In den Protestbewegungen des „Arabischen Frühlings“, die in vielen arabischen Staaten zu Umbrüchen und Verfassungserneuerungen geführt haben, spielten Frauen eine zentrale Rolle. Sie protestierten unter anderem gegen Geschlechterungerechtigkeit, Diskriminierung und sexuelle Gewalt. Das nationale Frauenwahlrecht wurde in den Ländern der Region Naher/Mittlerer Osten und Nordafrika – außer in Saudi Arabien – bereits viele Jahre vorher eingeführt. Heute ist auch die Gleichstellung von Mann und Frau in vielen Verfassungen in der Region niedergeschrieben.
Im Familienrecht zeichnet sich jedoch ein anderes Bild ab. Viele der arabischen Staaten, die nicht zögerten, Frauen bestimmte bürgerliche und politische Rechte zuzugestehen, sind jedoch nicht bereit, ihnen diese Rechte auch im privaten Bereich einzuräumen. Das arabische Familienrecht wird fast überall nach wie vor von religiösen Vorschriften geregelt oder leitet sich vom religiösen Kanon ab.
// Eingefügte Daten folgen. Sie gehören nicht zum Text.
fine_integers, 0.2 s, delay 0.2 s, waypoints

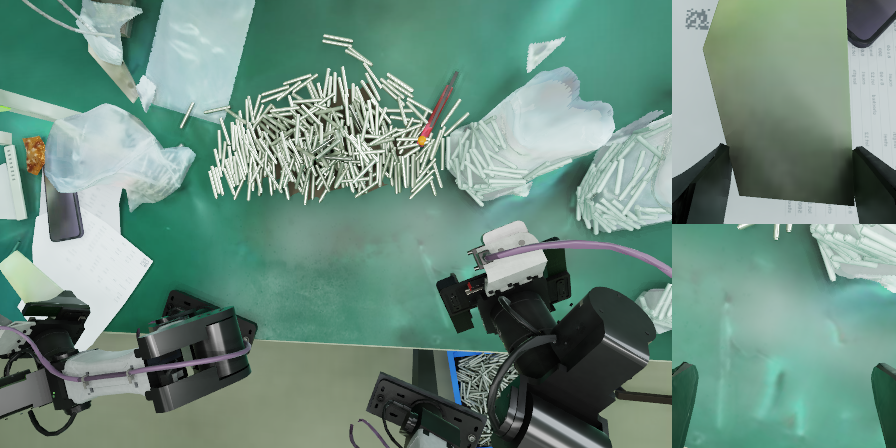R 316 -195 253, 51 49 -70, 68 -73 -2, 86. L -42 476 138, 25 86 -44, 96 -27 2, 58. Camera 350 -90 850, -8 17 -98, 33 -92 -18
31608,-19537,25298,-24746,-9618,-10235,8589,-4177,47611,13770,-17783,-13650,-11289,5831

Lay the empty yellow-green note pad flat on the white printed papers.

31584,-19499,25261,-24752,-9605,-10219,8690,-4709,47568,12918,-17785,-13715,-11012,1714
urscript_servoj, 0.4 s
Trotz regionaler Unterschiede wird in fast allen arabischen Ländern Männern ein großer Teil an Kontrolle über das Leben der Frauen eingeräumt: Ihre Möglichkeit zu arbeiten, zu heiraten, zu reisen oder am öffentlichen Leben teilzunehmen unterliegt vielerorts der Zustimmung des Ehemanns oder der männlichen Angehörigen. Scheidungsmöglichkeiten sind für Frauen zum Teil erheblich eingeschränkt, ebenso wie Entscheidungskompetenzen hinsichtlich der Angelegenheiten leiblicher Kinder.
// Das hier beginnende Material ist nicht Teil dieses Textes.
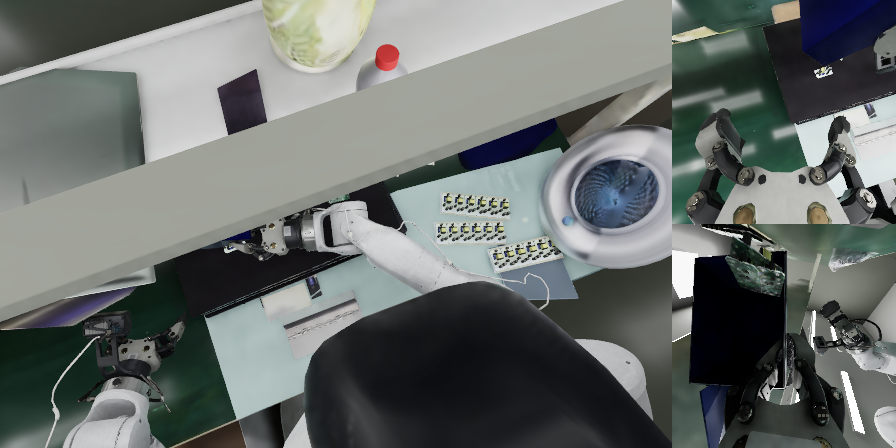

Warum sind die arabischen Staaten so zurückhaltend, wenn es um die Modernisierung oder die Einführung eines progressiven Familienrechts geht? Welche Rolle spielen koloniales Erbe, autoritäre Strukturen und innerstaatliche (politische) Allianzen? Welchen Einfluss hatten der arabische Frühling und die damit initiierten Transformationsprozesse auf Frauenrechte? Nicht zuletzt stellt sich in Staaten wie Marokko, wo es zur Modernisierung des Familienrechts kam, die Frage nach dem Verhältnis von geschriebenem Recht und Realität: Inwieweit können diese Veränderungen unter den gegebenen politischen Umständen auch zu Reformen innerhalb der Gesellschaft führen?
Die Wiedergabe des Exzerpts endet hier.